Il ne la laisserait donc pas revenir sur tout ce que la meute lui avait offert ! Il ne la laisserait pas devenir le perroquet de sa tante intolérante ! Il ne souhaitait rien de plus que de la voir enfin définitivement heureuse après toutes ces années de souffrances qu'il lui connaissait. Cependant, il y avait à fort à craindre que toutes ses blessures n'aient pas cicatrisé, en témoignaient les tressaillements qu'il lui voyait quand elle était auprès d'autres sorciers, ou les ténèbres qui hantaient encore par moment ses iris. Était-ce cela ? Les blessures de son passé s'étaient-elles réveillées ?

Quoi qu’il se passe dans sa jolie petite tête, il n’y pourrait rien. Il fallait qu'elle parcoure seule ce dernier bout de chemin qui l'amènerait à l'indépendance et à un bonheur sans tache. Il avait fait ce qu'il avait pu en lui offrant un foyer chaleureux et nombres d'oreilles et épaules accueillantes, mais le reste n'était plus entre ses mains.

Il resserra leur étreinte, pressant le corps frêle de sa fille de cœur contre le sien. Il sentait contre sa peau son pouls battre à tout rompre.

Elle se crispa soudainement entre ses bras et il la saisit par les épaules à temps pour voir ses yeux se parer d'obsidienne. Son regard resta un instant sans reconnaissance sur lui, puis s'éclaircit - pas physiquement cependant, car ses yeux restèrent d'un noir opaque- et simultanément, elle sembla revenir à elle.

Il devina qu'elle venait d'avoir une vision. Tous les signes étaient là. Les yeux des voyantes devenaient d'un noir d'encre, sans pupilles, quand une vision les assaillait. Cette dernière devait avoir été brève, certainement juste une image, quasiment insaisissable. Une réminiscence, peut-être ? Quelque chose en rapport avec cette hypersensibilité, qu'il ne lui connaissait plus depuis des années ? Est-ce que ce qu'elle avait vu de son avenir avait réveillé son passé ? Avait-elle 19/01/2019eu une vision de son propre passé ?

Tobias fronça les sourcils et l'interrogea :

— Qu'as-tu vu ?

— Rien qui ne te concerne, répliqua-t-elle, sur la défensive, tout son corps tendu.
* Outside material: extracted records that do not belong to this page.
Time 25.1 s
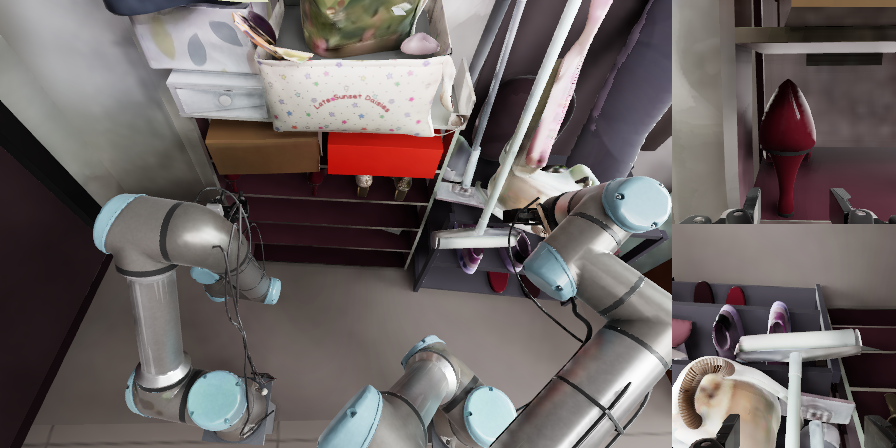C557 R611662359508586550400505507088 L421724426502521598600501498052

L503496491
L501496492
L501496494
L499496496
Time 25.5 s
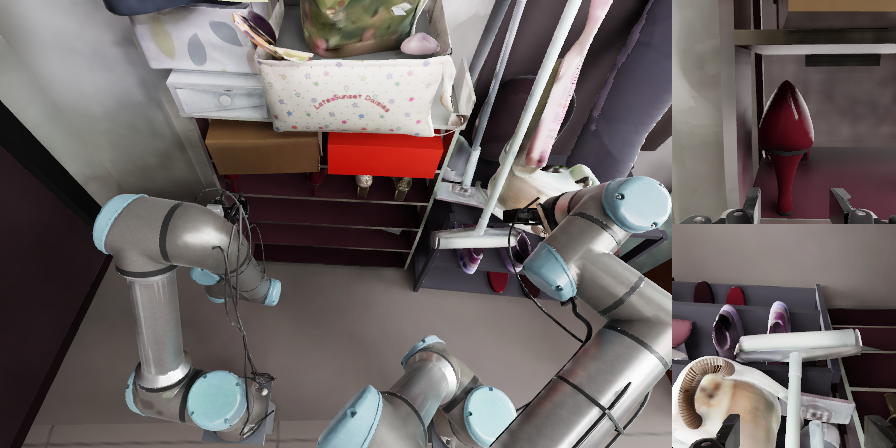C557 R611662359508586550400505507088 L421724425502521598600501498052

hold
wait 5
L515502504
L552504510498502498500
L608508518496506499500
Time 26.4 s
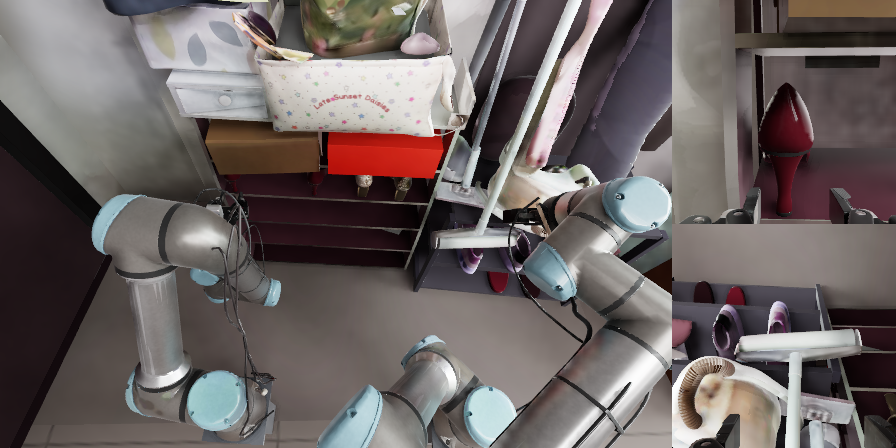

Cette vision ne concernait que moi, personne d'autre. Alors calme ta bête ou je la caresse à rebrousse-poil, fit la jeune sorcière en riant pour détendre l'atmosphère.

Il ressentait le profond besoin de la protéger envers et contre tous et cela se traduisait dans la situation présente par une irrépressible envie d'ingérence. Mais comme tous, elle revendiquait un jardin secret et il n'avait pas le droit de le lui refuser. Même si son loup le poussait à insister pour connaitre la vision qui semblait tant la perturber, il le mit en veilleuse et abandonna, parce qu'il savait qu'elle avait raison et qu'il avait décidé de la laisser gagner son indépendance.
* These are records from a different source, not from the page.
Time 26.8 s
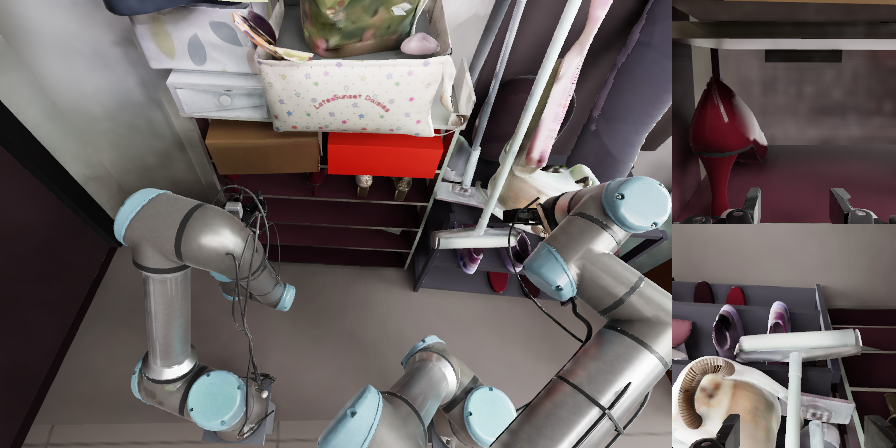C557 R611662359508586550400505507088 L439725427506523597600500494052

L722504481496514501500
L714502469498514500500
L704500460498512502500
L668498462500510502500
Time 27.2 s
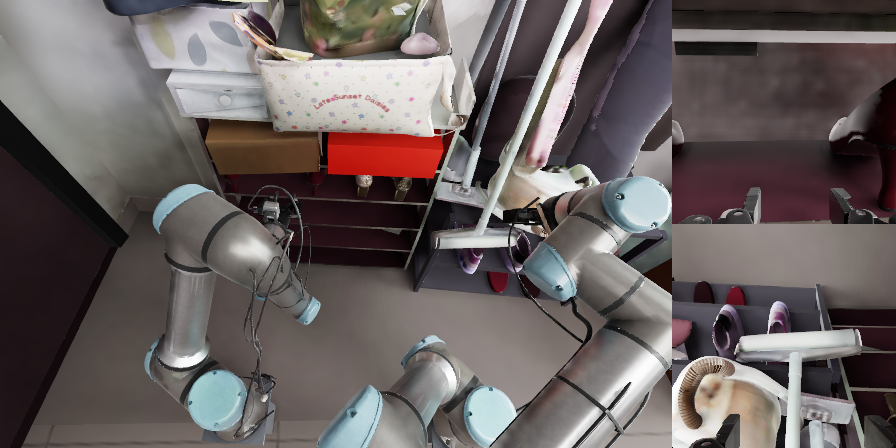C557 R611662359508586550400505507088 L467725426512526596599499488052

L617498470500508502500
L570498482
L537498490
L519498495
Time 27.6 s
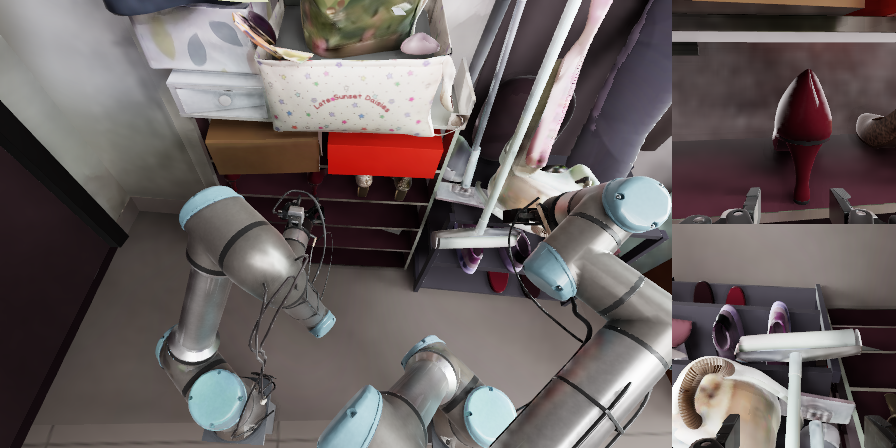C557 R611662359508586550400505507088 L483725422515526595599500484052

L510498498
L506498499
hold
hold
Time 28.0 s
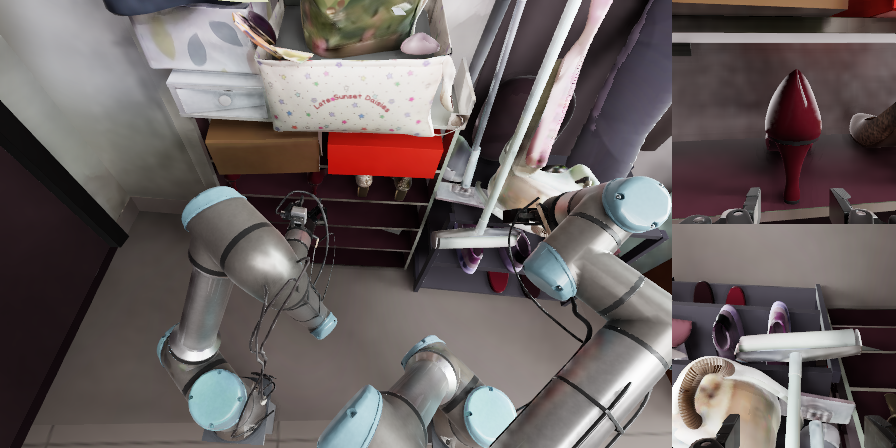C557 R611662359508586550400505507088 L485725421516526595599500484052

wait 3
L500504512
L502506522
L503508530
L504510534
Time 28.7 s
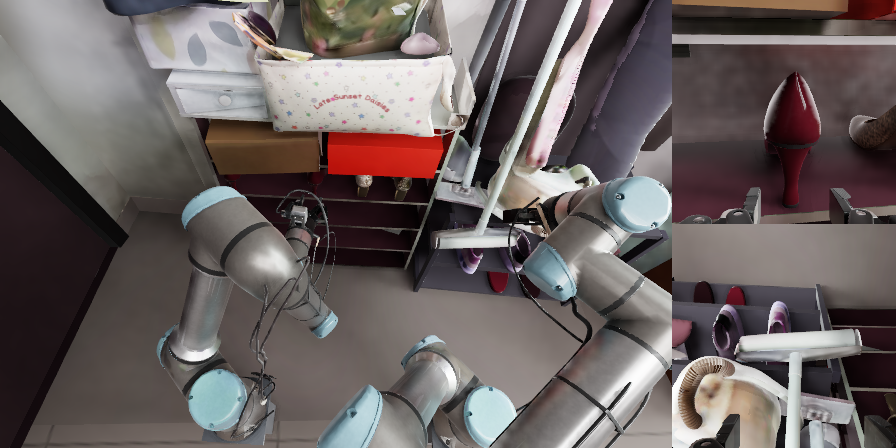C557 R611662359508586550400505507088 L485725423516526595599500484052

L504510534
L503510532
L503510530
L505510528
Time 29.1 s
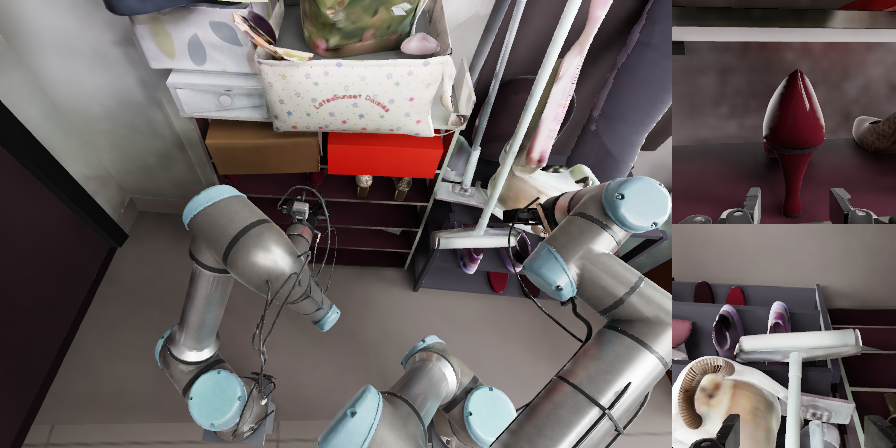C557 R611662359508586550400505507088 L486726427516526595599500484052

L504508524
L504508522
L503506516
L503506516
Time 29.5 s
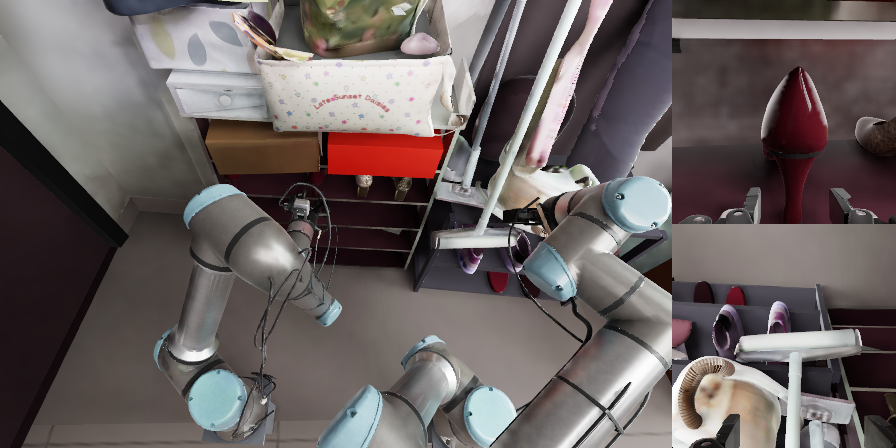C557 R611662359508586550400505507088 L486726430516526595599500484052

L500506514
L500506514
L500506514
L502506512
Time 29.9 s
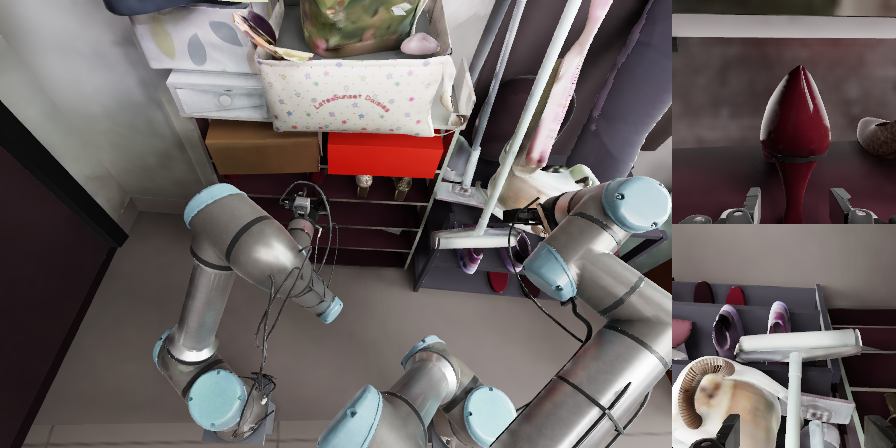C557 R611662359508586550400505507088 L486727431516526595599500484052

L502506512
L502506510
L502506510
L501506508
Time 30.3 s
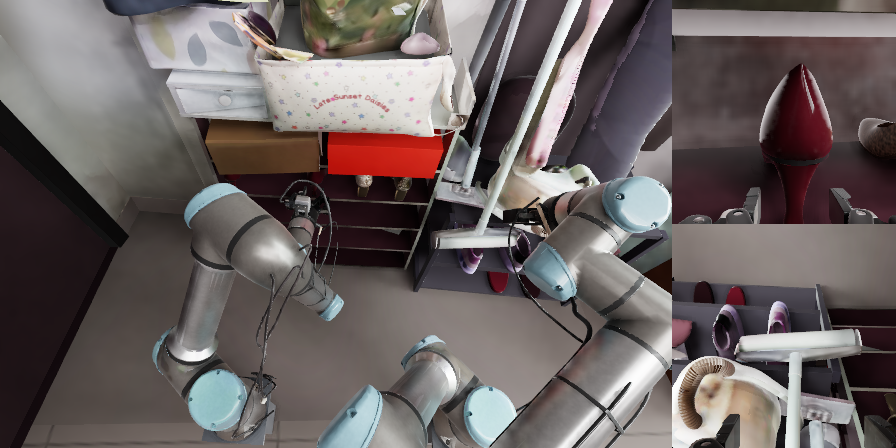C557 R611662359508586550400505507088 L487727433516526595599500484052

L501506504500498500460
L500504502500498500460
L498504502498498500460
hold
Il ne pouvait se permettre d'insister plus avant, parce que cette vision ne pouvait que la concerner de la plus intime des façons... Elle le lui avait affirmé. Que ce soit son passé ou son avenir, cela semblait la perturber infiniment.

Il comptait bien sur le fait qu'elle finirait bien par se confier à lui à un moment ou à un autre. Ou même à Isaak, s'il le fallait. Parce qu'Isaak, le frère de Tobias, avait un avantage sur lui, il avait pratiquement le même âge qu'Anastasia, ce dont on ne pouvait pas le taxer lui-même. De plus, ils étaient très proches et ce depuis son arrivée dans la meute. Oui, elle finirait certainement par en parler avec Isaak.
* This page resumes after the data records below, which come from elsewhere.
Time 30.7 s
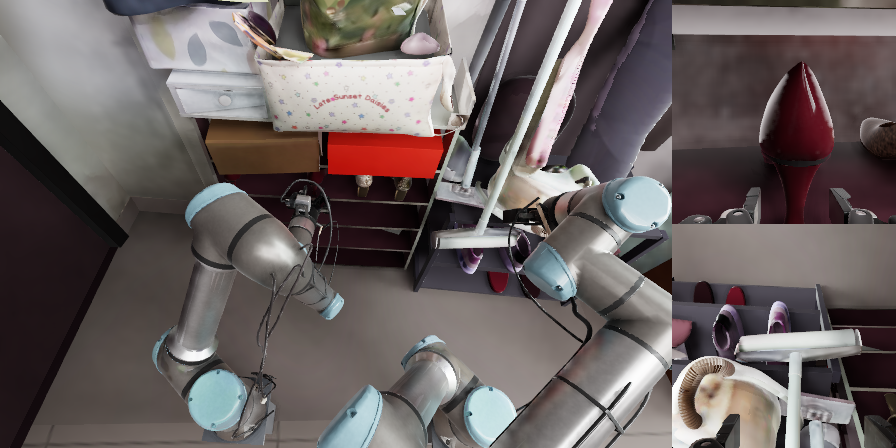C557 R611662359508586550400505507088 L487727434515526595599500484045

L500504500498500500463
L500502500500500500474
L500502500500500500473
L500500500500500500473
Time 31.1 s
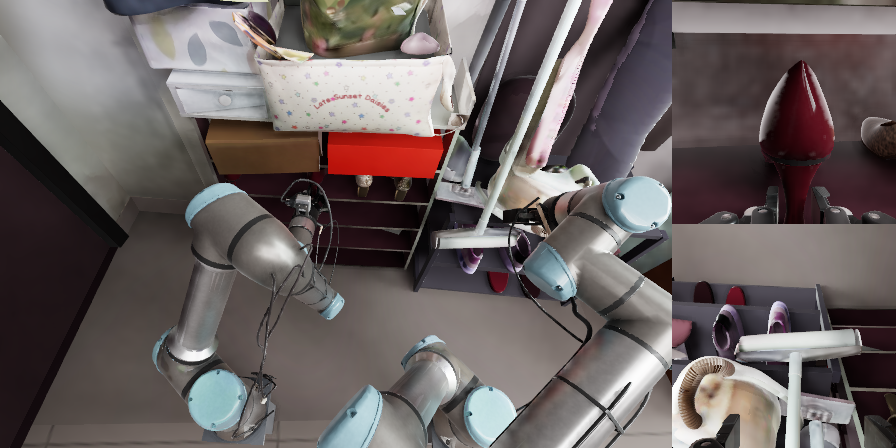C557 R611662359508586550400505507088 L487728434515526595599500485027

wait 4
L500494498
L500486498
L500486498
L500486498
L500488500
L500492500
Il avait confiance en l'amour qu'elle leur portait et attendrait qu'elle réclame leur aide ou leur soutien quand le moment viendrait - si même il venait. Et si elle n'avait pas besoin d'aide, il en serait parfaitement satisfait. Et si l'acceptation de son avenir ou de son passé, la faisait s'éloigner de la meute, cela lui briserait le cœur, mais il ferait avec, parce qu'il l'aimait. Voir sa famille heureuse suffisait à sa vie.

Il la contourna pour la regarder en face et leva lentement la main, caressant avec tendresse sa joue. Puis il se détourna et quitta la pièce, sans un mot, acceptant tacitement de la laisser gérer cette affaire seule et lui faisant confiance pour faire ce qu'il fallait. Il lui témoignait également son amour et son indéfectible soutien.

En fermant la porte doucement derrière lui, il eut un sourire et pensa : pourvu qu'elle s'envole !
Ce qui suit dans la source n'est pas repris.